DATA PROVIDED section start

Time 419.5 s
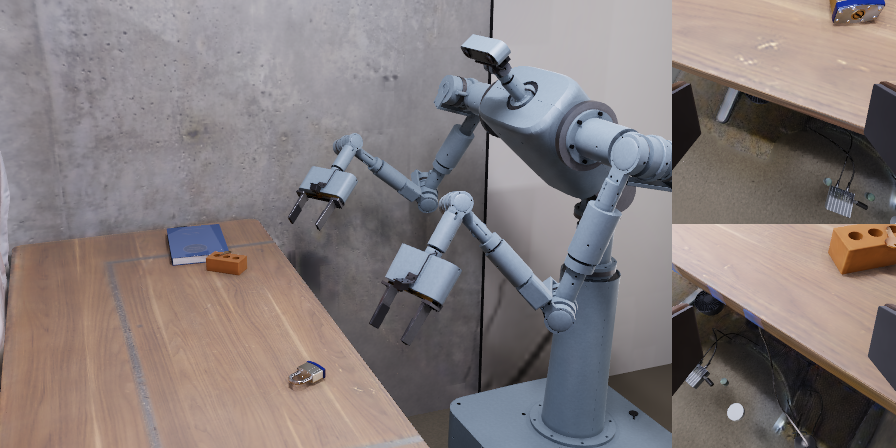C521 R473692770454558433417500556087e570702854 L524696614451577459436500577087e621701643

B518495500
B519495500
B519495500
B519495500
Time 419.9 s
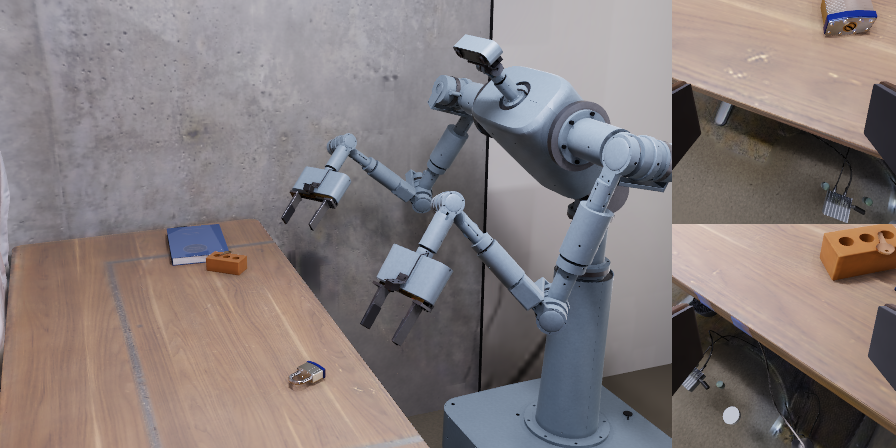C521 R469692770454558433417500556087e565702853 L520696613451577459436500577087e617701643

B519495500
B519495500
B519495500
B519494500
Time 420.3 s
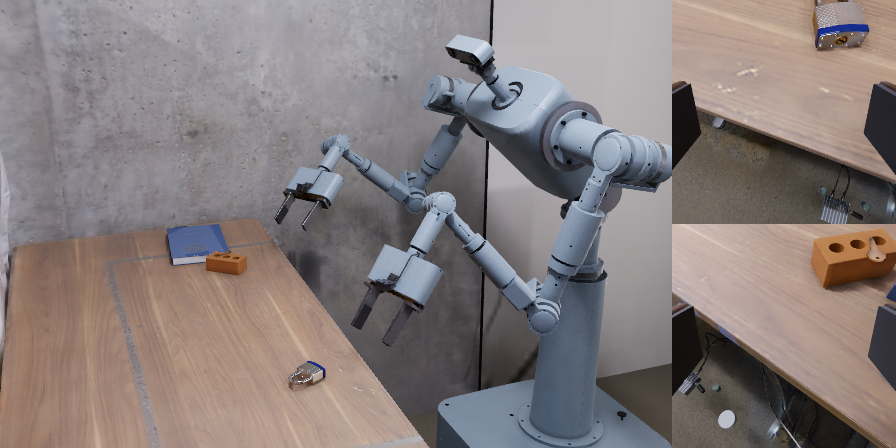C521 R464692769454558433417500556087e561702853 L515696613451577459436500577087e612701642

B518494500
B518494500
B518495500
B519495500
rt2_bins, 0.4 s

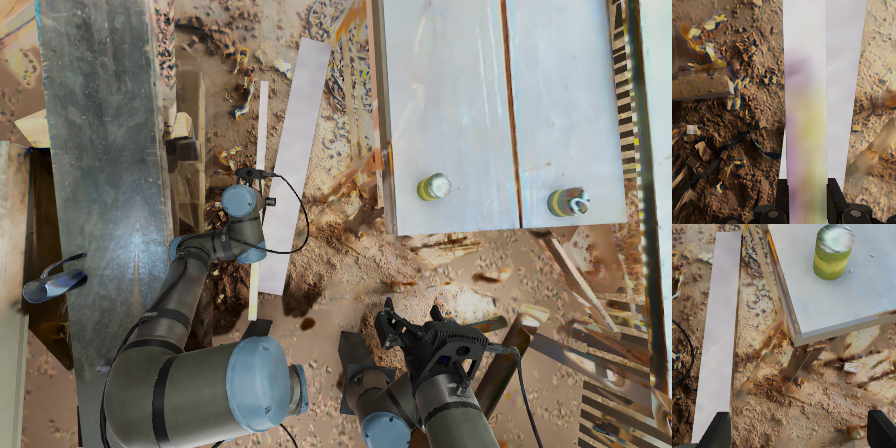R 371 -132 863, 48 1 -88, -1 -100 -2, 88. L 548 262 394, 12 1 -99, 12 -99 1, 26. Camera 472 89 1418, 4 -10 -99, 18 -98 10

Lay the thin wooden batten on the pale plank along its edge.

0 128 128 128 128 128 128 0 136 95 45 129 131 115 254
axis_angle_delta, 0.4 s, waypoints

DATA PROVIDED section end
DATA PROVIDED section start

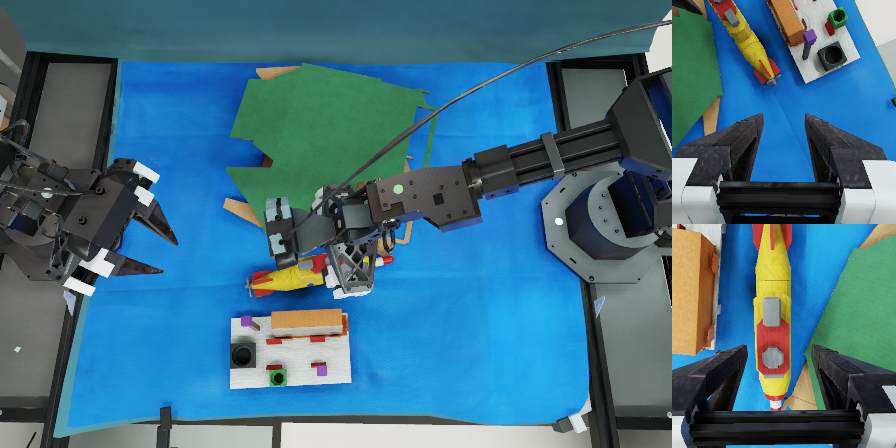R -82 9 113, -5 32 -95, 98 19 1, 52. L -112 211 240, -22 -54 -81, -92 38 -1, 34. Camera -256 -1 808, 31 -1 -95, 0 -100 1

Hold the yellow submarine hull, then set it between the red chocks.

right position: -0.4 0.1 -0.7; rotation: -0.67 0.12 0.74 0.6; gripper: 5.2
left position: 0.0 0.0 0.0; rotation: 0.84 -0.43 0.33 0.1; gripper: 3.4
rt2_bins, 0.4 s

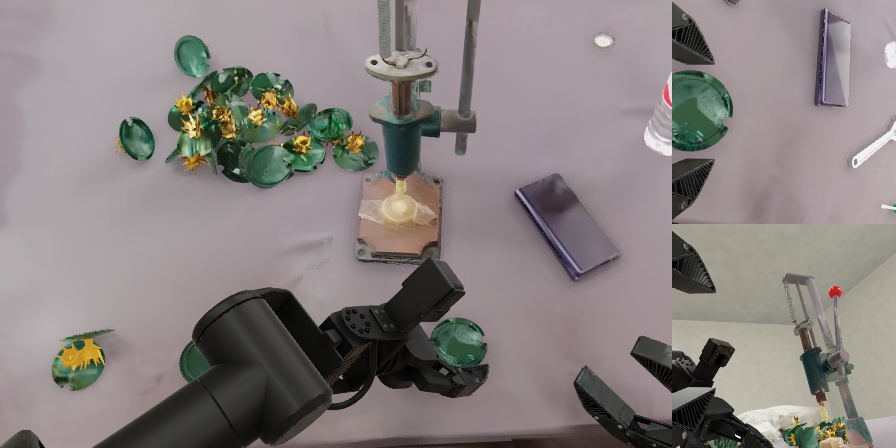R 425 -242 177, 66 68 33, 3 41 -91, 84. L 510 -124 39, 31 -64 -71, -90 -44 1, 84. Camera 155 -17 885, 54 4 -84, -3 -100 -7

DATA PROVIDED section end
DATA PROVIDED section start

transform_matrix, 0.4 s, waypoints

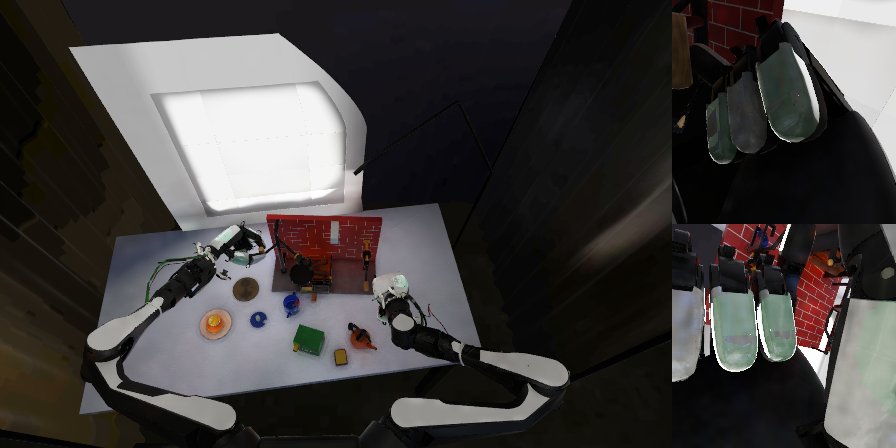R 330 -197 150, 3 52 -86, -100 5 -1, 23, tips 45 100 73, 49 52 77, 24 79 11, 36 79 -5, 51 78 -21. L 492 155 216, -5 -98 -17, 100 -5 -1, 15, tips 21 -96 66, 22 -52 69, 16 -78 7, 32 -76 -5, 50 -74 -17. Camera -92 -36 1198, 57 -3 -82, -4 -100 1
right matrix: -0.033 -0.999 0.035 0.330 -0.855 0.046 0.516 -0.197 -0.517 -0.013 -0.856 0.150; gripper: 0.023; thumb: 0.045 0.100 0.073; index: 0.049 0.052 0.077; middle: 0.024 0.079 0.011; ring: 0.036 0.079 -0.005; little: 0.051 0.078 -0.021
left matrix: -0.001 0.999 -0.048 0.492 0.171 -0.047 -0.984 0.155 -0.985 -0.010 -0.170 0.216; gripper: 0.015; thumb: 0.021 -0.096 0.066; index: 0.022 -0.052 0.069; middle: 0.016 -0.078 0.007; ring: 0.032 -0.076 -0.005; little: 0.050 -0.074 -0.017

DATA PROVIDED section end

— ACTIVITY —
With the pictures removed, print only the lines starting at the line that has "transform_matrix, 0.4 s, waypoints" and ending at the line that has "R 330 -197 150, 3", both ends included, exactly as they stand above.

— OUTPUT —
transform_matrix, 0.4 s, waypoints

R 330 -197 150, 3 52 -86, -100 5 -1, 23, tips 45 100 73, 49 52 77, 24 79 11, 36 79 -5, 51 78 -21. L 492 155 216, -5 -98 -17, 100 -5 -1, 15, tips 21 -96 66, 22 -52 69, 16 -78 7, 32 -76 -5, 50 -74 -17. Camera -92 -36 1198, 57 -3 -82, -4 -100 1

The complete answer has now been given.